Avec une polémique qui refusait de retomber, cela devait finir par arriver : mercredi, le speechwriter qui a signé la version finale du discours de Melania Trump s’est excusé et a offert sa démission à Donald Trump. Mais ce dernier l’a refusée, préférant attaquer les médias.

« En travaillant avec Melania Trump sur son récent discours, nous avons discuté de nombreuses personnes qui l’ont inspirée et des messages qu’elle voulait partager avec le peuple américain. Michelle Obama est une personne qu’elle a toujours aimée. Au téléphone, elle m’a lu certains extraits de discours de Mme Obama comme exemples. Je les ai écrits et ai ensuite inclus le phrasé dans le brouillon qui est devenu le discours final. Je n’ai pas vérifié les discours de Mme Obama. C’est mon erreur et je suis désolée pour le chaos créé, pour Melania et les Trump, et pour Mme Obama. Je n’avais pas l’intention de nuire », a expliqué Meredith McIver dans une déclaration publiée sur le site de Donald Trump et par sa femme sur Twitter.

Donald Trump refuse sa démission

Ancienne danseuse étoile, Meredith McIver est une amie personnelle de la famille, qui a écrit plusieurs biographies de Donald Trump. Elle indique avoir offert sa démission, qui a été refusée par Donald Trump. « Il m’a dit qu’il s’agissait d’une erreur de bonne foi. »

Selon Politico, en privé, Trump est « furieux » que cette erreur ait complètement fait dérailler le message de la première soirée de la convention de Cleveland et le discours plutôt bien accueilli dans la salle de sa femme. Mais sur Twitter, il a accusé les médias « d’avoir passé plus de temps à analyser le discours de Melania que les emails d’Hillary ». Selon lui, l’attention médiatique n’est cependant pas une mauvaise chose « si l’on croit que la mauvaise publicité n’existe pas ».

Un problème d’image

Sur le fond, tout le monde est d’accord : il s’agit d’une tempête dans un verre d’eau et il y a des problèmes plus importants dans le monde.
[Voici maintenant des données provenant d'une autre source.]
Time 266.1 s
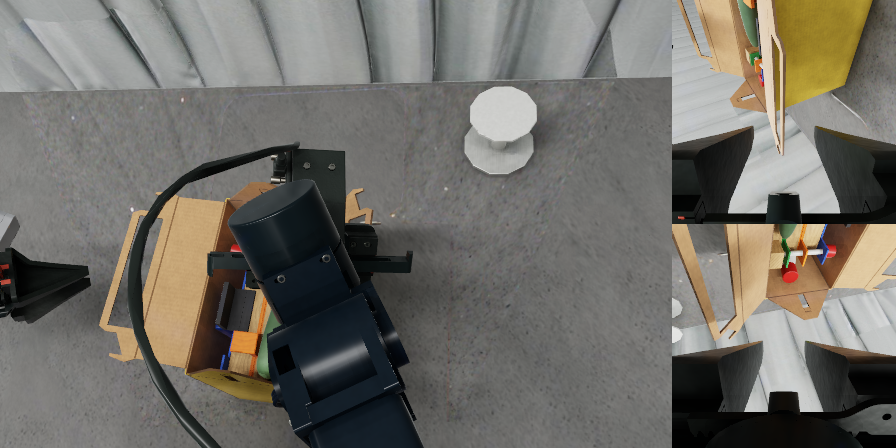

Mais ce n’est pas la première fois que l’équipe de campagne de Donald Trump est prise en flagrant délit d’amateurisme. Selon un ancien speechwriter de George W. Bush, qui s’explique dans le New York Times, « chaque mot est habituellement vérifié. Cela n’aurait jamais dû arriver. »

Surtout, l’équipe de Trump, qui a démenti bec et ongles un plagiat pourtant évident pendant 36 heures, refuse régulièrement d’admettre les erreurs du candidat (sur sa parodie d’un journaliste handicapé ou les encouragements de Trump à la violence lors de ses meetings, notamment). Dans une joute oratoire avec son directeur de campagne Paul Manafort, le journaliste de CNN Chris Cuomo s’est emporté : « C’est une question de vérité et de mensonge. Il ne s’agit pas d’une opinion. » Touché, comme disent les Américains.